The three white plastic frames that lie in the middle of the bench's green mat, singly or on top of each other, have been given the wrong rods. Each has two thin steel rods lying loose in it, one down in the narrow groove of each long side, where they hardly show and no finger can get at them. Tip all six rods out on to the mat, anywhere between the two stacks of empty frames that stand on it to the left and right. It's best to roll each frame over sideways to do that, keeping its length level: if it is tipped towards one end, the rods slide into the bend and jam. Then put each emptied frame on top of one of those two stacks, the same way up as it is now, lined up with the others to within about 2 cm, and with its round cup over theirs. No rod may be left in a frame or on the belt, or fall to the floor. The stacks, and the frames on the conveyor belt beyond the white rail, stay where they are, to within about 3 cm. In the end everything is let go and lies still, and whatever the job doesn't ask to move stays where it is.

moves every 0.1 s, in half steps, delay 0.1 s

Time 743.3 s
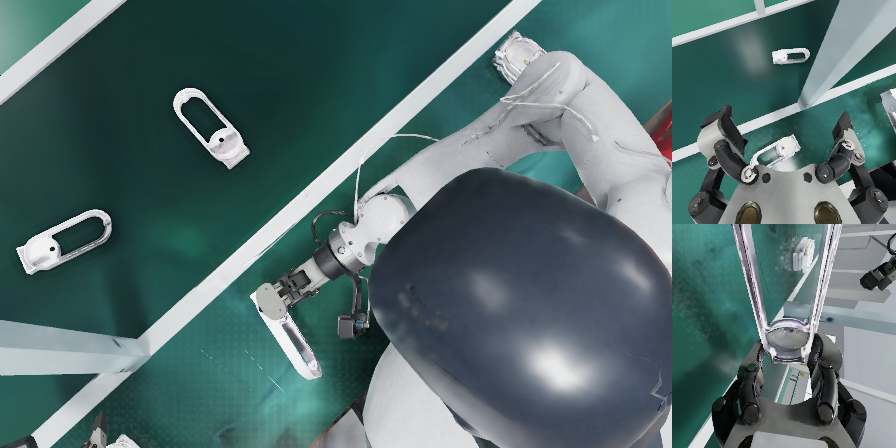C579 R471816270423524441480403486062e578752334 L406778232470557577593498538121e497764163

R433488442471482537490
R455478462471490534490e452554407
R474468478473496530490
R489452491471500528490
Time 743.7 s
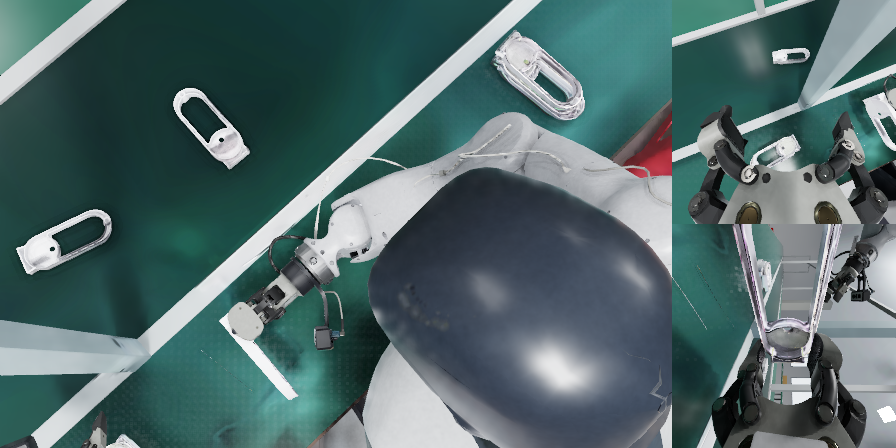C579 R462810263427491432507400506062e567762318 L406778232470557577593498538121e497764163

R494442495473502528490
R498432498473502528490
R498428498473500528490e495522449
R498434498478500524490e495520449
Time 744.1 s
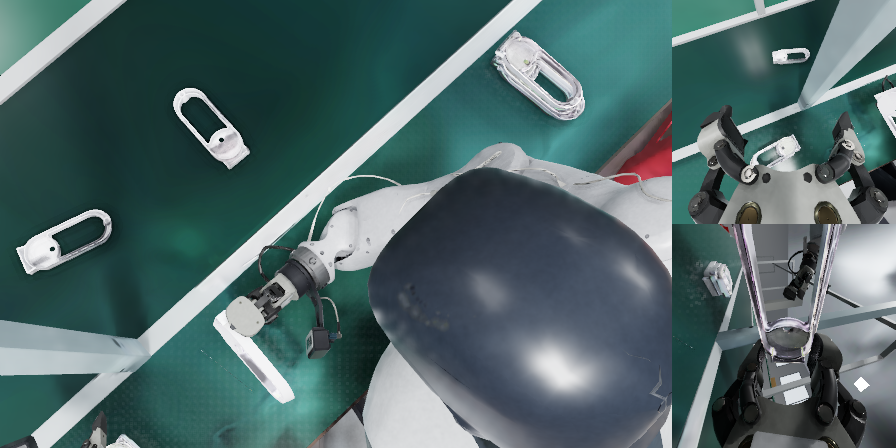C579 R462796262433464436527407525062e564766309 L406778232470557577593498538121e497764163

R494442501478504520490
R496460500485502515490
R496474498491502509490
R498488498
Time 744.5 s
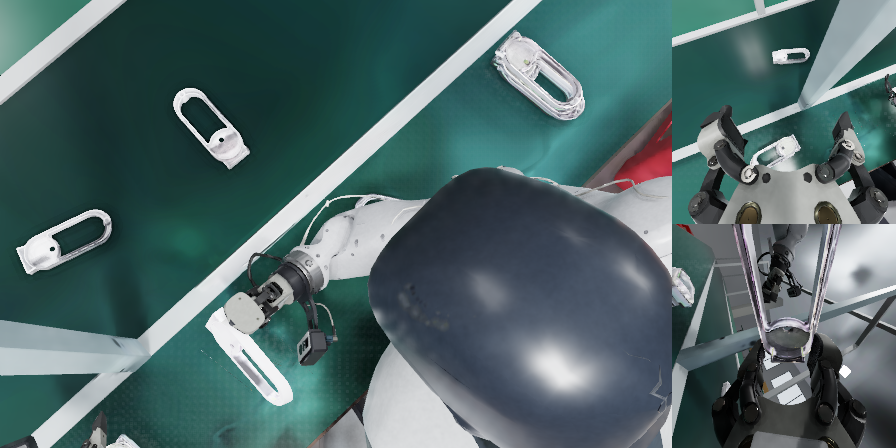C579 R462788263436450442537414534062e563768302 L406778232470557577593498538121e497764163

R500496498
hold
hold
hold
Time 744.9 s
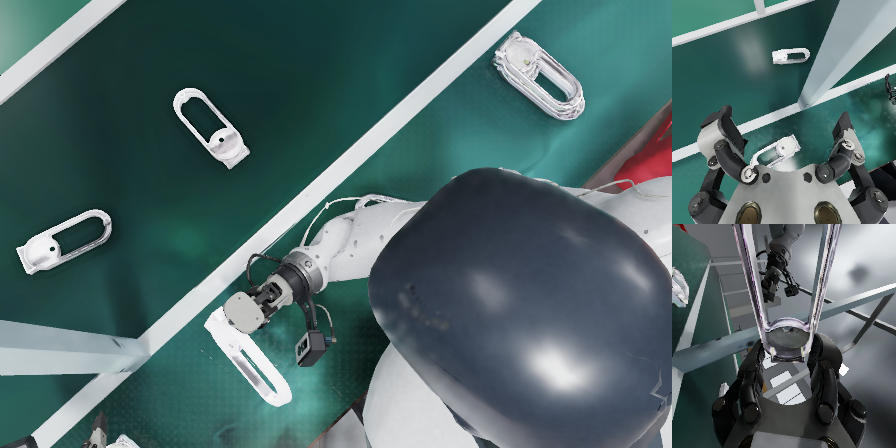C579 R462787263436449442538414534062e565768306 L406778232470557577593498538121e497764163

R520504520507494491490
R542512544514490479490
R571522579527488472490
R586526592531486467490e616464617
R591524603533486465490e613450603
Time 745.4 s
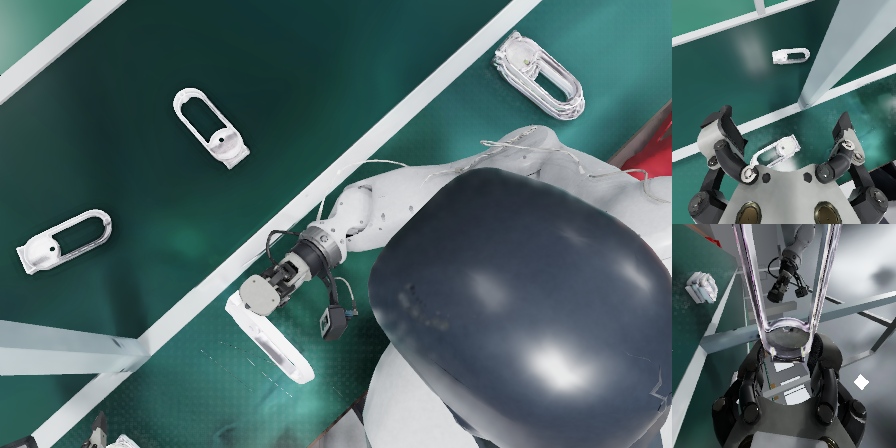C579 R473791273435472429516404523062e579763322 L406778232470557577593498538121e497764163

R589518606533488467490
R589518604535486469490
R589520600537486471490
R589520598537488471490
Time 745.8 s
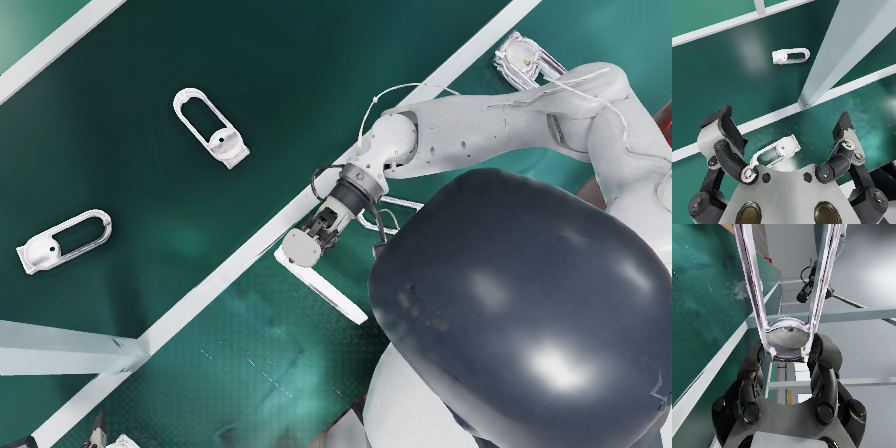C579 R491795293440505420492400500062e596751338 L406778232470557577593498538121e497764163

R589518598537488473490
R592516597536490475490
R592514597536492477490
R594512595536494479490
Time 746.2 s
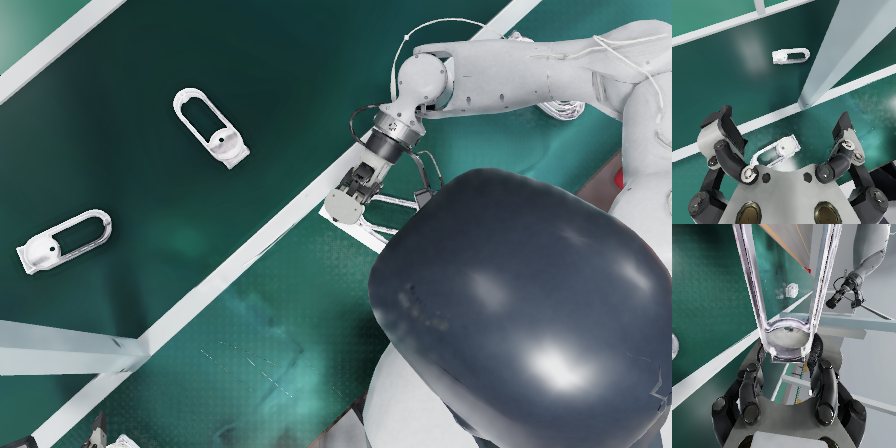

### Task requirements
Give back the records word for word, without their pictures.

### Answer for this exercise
The three white plastic frames that lie in the middle of the bench's green mat, singly or on top of each other, have been given the wrong rods. Each has two thin steel rods lying loose in it, one down in the narrow groove of each long side, where they hardly show and no finger can get at them. Tip all six rods out on to the mat, anywhere between the two stacks of empty frames that stand on it to the left and right. It's best to roll each frame over sideways to do that, keeping its length level: if it is tipped towards one end, the rods slide into the bend and jam. Then put each emptied frame on top of one of those two stacks, the same way up as it is now, lined up with the others to within about 2 cm, and with its round cup over theirs. No rod may be left in a frame or on the belt, or fall to the floor. The stacks, and the frames on the conveyor belt beyond the white rail, stay where they are, to within about 3 cm. In the end everything is let go and lies still, and whatever the job doesn't ask to move stays where it is.

moves every 0.1 s, in half steps, delay 0.1 s

Time 743.3 s
C579 R471816270423524441480403486062e578752334 L406778232470557577593498538121e497764163

R433488442471482537490
R455478462471490534490e452554407
R474468478473496530490
R489452491471500528490
Time 743.7 s
C579 R462810263427491432507400506062e567762318 L406778232470557577593498538121e497764163

R494442495473502528490
R498432498473502528490
R498428498473500528490e495522449
R498434498478500524490e495520449
Time 744.1 s
C579 R462796262433464436527407525062e564766309 L406778232470557577593498538121e497764163

R494442501478504520490
R496460500485502515490
R496474498491502509490
R498488498
Time 744.5 s
C579 R462788263436450442537414534062e563768302 L406778232470557577593498538121e497764163

R500496498
hold
hold
hold
Time 744.9 s
C579 R462787263436449442538414534062e565768306 L406778232470557577593498538121e497764163

R520504520507494491490
R542512544514490479490
R571522579527488472490
R586526592531486467490e616464617
R591524603533486465490e613450603
Time 745.4 s
C579 R473791273435472429516404523062e579763322 L406778232470557577593498538121e497764163

R589518606533488467490
R589518604535486469490
R589520600537486471490
R589520598537488471490
Time 745.8 s
C579 R491795293440505420492400500062e596751338 L406778232470557577593498538121e497764163

R589518598537488473490
R592516597536490475490
R592514597536492477490
R594512595536494479490
Time 746.2 s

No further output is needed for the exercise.